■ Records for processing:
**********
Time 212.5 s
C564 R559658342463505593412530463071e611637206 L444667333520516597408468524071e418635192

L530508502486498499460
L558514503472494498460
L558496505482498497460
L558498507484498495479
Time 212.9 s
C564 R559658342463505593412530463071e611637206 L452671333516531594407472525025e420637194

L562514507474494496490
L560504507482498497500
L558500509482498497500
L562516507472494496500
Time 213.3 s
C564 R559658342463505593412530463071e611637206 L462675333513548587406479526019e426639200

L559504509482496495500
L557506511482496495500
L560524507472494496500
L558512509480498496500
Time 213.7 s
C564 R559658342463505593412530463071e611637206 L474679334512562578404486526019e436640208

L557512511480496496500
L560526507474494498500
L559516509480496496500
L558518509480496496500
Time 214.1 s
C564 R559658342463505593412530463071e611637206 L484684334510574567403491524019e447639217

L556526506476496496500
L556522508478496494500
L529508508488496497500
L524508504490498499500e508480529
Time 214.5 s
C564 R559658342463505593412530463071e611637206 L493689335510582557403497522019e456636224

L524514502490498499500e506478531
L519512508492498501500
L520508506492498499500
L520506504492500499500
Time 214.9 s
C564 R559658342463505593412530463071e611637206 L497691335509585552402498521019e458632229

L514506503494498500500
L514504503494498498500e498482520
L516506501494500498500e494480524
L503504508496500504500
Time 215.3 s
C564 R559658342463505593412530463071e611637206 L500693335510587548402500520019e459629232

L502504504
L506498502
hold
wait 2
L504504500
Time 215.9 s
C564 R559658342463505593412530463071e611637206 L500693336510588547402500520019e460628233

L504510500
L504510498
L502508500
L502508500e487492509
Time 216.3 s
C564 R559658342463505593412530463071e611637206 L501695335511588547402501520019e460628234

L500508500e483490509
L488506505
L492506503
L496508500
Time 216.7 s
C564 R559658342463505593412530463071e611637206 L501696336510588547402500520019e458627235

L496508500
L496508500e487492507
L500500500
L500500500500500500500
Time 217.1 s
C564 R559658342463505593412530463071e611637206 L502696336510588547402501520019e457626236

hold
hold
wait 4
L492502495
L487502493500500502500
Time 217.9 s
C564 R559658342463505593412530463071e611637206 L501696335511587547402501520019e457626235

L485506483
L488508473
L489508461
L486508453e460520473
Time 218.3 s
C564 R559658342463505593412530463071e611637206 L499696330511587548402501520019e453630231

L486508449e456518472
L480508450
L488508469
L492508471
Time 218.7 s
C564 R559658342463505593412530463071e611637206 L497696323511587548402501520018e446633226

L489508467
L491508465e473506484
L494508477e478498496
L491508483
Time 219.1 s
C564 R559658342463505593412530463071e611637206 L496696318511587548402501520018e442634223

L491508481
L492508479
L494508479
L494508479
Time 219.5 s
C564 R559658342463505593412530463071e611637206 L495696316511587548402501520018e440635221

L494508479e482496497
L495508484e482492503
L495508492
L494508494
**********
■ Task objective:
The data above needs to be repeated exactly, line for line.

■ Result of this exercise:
Time 212.5 s
C564 R559658342463505593412530463071e611637206 L444667333520516597408468524071e418635192

L530508502486498499460
L558514503472494498460
L558496505482498497460
L558498507484498495479
Time 212.9 s
C564 R559658342463505593412530463071e611637206 L452671333516531594407472525025e420637194

L562514507474494496490
L560504507482498497500
L558500509482498497500
L562516507472494496500
Time 213.3 s
C564 R559658342463505593412530463071e611637206 L462675333513548587406479526019e426639200

L559504509482496495500
L557506511482496495500
L560524507472494496500
L558512509480498496500
Time 213.7 s
C564 R559658342463505593412530463071e611637206 L474679334512562578404486526019e436640208

L557512511480496496500
L560526507474494498500
L559516509480496496500
L558518509480496496500
Time 214.1 s
C564 R559658342463505593412530463071e611637206 L484684334510574567403491524019e447639217

L556526506476496496500
L556522508478496494500
L529508508488496497500
L524508504490498499500e508480529
Time 214.5 s
C564 R559658342463505593412530463071e611637206 L493689335510582557403497522019e456636224

L524514502490498499500e506478531
L519512508492498501500
L520508506492498499500
L520506504492500499500
Time 214.9 s
C564 R559658342463505593412530463071e611637206 L497691335509585552402498521019e458632229

L514506503494498500500
L514504503494498498500e498482520
L516506501494500498500e494480524
L503504508496500504500
Time 215.3 s
C564 R559658342463505593412530463071e611637206 L500693335510587548402500520019e459629232

L502504504
L506498502
hold
wait 2
L504504500
Time 215.9 s
C564 R559658342463505593412530463071e611637206 L500693336510588547402500520019e460628233

L504510500
L504510498
L502508500
L502508500e487492509
Time 216.3 s
C564 R559658342463505593412530463071e611637206 L501695335511588547402501520019e460628234

L500508500e483490509
L488506505
L492506503
L496508500
Time 216.7 s
C564 R559658342463505593412530463071e611637206 L501696336510588547402500520019e458627235

L496508500
L496508500e487492507
L500500500
L500500500500500500500
Time 217.1 s
C564 R559658342463505593412530463071e611637206 L502696336510588547402501520019e457626236

hold
hold
wait 4
L492502495
L487502493500500502500
Time 217.9 s
C564 R559658342463505593412530463071e611637206 L501696335511587547402501520019e457626235

L485506483
L488508473
L489508461
L486508453e460520473
Time 218.3 s
C564 R559658342463505593412530463071e611637206 L499696330511587548402501520019e453630231

L486508449e456518472
L480508450
L488508469
L492508471
Time 218.7 s
C564 R559658342463505593412530463071e611637206 L497696323511587548402501520018e446633226

L489508467
L491508465e473506484
L494508477e478498496
L491508483
Time 219.1 s
C564 R559658342463505593412530463071e611637206 L496696318511587548402501520018e442634223

L491508481
L492508479
L494508479
L494508479
Time 219.5 s
C564 R559658342463505593412530463071e611637206 L495696316511587548402501520018e440635221

L494508479e482496497
L495508484e482492503
L495508492
L494508494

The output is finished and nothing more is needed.